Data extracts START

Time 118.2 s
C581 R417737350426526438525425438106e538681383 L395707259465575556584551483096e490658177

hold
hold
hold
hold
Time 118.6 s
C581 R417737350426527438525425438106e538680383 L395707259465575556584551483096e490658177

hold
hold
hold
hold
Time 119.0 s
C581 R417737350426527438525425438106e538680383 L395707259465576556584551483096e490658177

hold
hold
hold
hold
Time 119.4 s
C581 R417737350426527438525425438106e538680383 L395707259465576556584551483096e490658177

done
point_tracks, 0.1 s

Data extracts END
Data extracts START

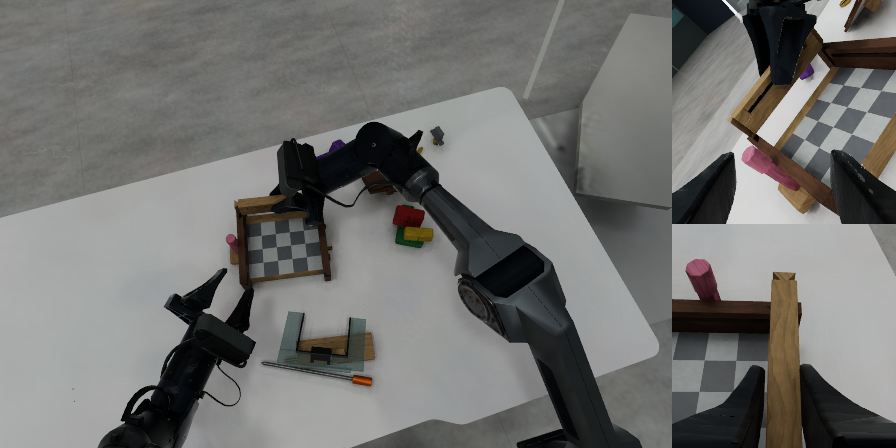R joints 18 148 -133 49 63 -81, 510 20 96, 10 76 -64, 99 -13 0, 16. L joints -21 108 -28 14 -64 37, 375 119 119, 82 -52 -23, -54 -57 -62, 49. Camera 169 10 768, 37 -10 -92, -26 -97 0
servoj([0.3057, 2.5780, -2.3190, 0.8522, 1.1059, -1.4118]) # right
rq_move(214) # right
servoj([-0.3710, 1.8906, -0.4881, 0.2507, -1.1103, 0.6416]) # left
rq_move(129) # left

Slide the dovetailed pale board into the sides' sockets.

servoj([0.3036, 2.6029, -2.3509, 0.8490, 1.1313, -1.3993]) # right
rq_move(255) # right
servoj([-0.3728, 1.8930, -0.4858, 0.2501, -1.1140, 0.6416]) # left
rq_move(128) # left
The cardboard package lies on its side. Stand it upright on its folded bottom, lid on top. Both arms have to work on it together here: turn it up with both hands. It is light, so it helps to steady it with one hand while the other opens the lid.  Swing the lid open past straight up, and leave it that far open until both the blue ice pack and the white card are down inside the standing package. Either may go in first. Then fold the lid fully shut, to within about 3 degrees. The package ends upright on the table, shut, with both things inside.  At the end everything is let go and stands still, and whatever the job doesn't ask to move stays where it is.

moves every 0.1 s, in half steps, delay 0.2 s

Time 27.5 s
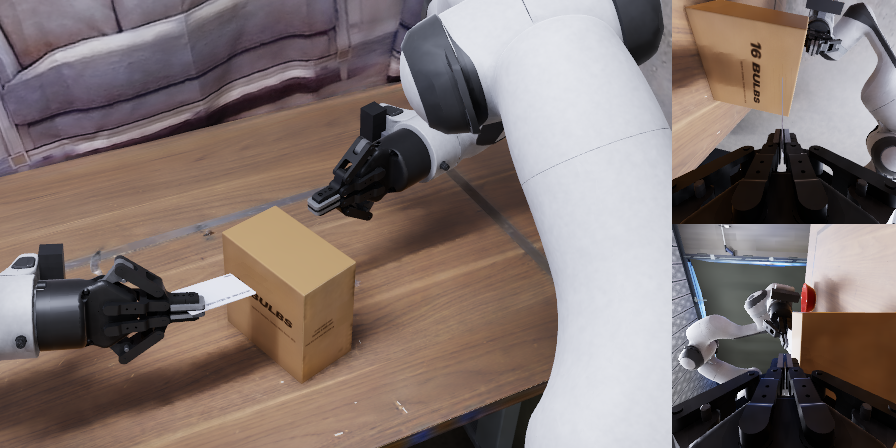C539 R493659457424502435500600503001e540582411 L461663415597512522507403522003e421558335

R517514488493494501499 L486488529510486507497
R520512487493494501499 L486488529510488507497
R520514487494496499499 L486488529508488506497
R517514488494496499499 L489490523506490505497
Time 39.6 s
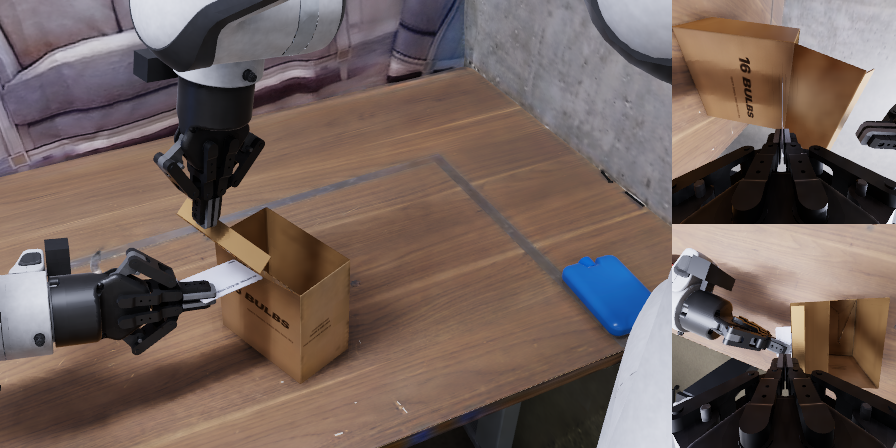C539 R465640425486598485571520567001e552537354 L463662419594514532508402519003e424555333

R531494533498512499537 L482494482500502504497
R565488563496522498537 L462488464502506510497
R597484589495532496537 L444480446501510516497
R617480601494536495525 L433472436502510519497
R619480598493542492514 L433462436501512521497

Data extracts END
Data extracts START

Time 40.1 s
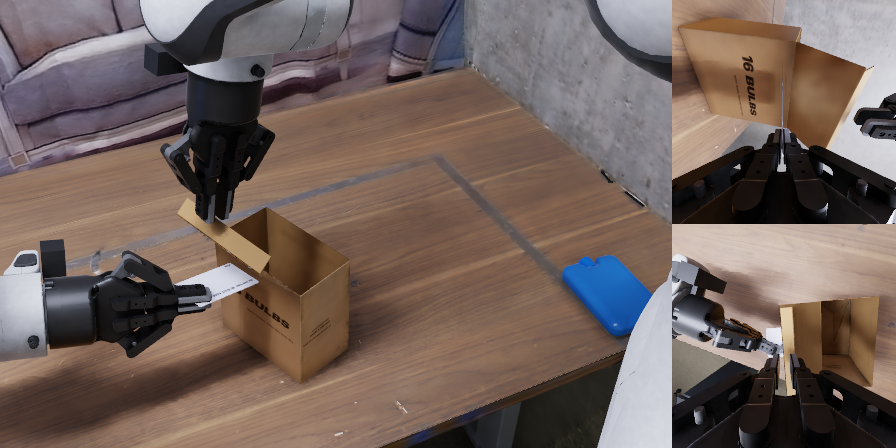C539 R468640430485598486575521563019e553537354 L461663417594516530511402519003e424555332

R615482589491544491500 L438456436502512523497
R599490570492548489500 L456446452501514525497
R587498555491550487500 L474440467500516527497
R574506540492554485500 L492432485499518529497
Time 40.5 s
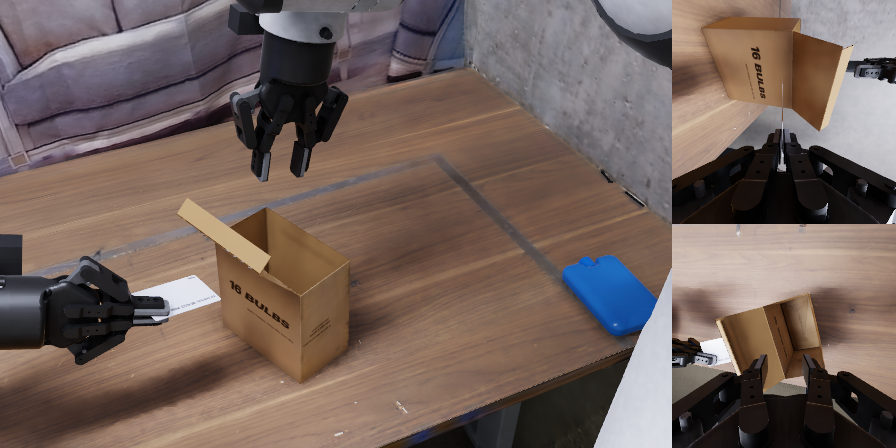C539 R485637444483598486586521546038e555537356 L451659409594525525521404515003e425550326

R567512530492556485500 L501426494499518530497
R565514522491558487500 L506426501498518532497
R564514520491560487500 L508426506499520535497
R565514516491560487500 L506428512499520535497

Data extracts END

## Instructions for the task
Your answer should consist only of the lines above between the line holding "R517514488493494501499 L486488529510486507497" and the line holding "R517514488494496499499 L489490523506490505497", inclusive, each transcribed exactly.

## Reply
R517514488493494501499 L486488529510486507497
R520512487493494501499 L486488529510488507497
R520514487494496499499 L486488529508488506497
R517514488494496499499 L489490523506490505497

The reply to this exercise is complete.